Men do not desire to be rich, only to be richer than other men. – John Stuart Mills (1806-1873)
There is a great old Jewish folktale in Rabbi Harold Kushner’s book When Bad Things Happen to Good People. The story is about two competing shopkeepers in a small town. Their shops were right across the street from each other and they were bitter rivals.
Each spent almost as much time watching their rival as they did running their own shop. When one of them stole a customer from the other he would gloat mercilessly, while the one who lost the customer would not rest until he got revenge.
One night an angel appeared to one of the shopkeepers and said, “I have been sent from God to teach you a lesson.” The angel continued, “God will grant you whatever you want, but whatever he grants you, he will bless your competitor across the street with twice as much.”
First, the shopkeeper thought of asking for incredible riches, but he soon realized that no matter how rich he was he could not bear to see his competitor twice as rich as himself. Next he thought of asking for power or fame, but the very thought of his competitor having more of these than him made him miserable.
He was just about to despair when a smile slowly spread across his face. The shopkeeper confidently turned to the angel and replied, “I wish for God to make me blind in one eye.”
Truth is Stranger than Fiction
In a case of truth being stranger than fiction, Alan Greenspan, in his book The Age of Turbulence, reports the results of an interesting study of Harvard graduate students. The students were asked if they would be happier making $50,000 per year if their peers earned only $25,000, or earning $100,000 per year while their peers earned $200,000.

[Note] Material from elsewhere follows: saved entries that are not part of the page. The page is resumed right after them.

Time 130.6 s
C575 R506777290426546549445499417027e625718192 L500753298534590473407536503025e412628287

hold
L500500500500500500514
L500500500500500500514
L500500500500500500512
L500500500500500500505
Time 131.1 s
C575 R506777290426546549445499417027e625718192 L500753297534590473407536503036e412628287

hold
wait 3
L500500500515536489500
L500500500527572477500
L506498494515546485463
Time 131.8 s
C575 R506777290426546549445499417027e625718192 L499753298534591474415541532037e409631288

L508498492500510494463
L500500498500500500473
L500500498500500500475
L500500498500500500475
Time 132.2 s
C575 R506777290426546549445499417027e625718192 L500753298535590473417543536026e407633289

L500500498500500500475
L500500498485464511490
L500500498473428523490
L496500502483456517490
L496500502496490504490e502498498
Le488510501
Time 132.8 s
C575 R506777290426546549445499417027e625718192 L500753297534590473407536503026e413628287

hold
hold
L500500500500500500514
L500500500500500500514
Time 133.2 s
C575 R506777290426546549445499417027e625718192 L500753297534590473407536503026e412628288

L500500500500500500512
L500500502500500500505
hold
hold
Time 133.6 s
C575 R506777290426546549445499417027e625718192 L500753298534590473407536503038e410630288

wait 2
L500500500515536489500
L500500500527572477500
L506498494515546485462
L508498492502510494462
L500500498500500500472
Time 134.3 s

Surprisingly, a majority thought they would be happier earning the lower income if it was more than their peers, rather than earning twice as much, but less than their classmates. The students, essentially, were choosing to make themselves financially blind in one eye rather than see their classmates get ahead of them.
Keeping Up With the Jonses
We laugh at the foolish shopkeeper and irrational Harvard students while making similar mistakes in our own financial lives. The only way to progress financially is to make a plan based on our unique circumstances and stick with it over time. And yet most of us have deviated from our plan at one time or another in an effort to keep up with family members, friends, or neighbors. Each time we do this we weaken our own financial vision.
The moral of these two stories is that comparing ourselves to others leads to foolish choices. The next time you are tempted to make a poor financial decision to keep up with those around you remember the foolish shopkeeper and irrational Harvard students and make the choice that is best for you, regardless of what those around you are doing.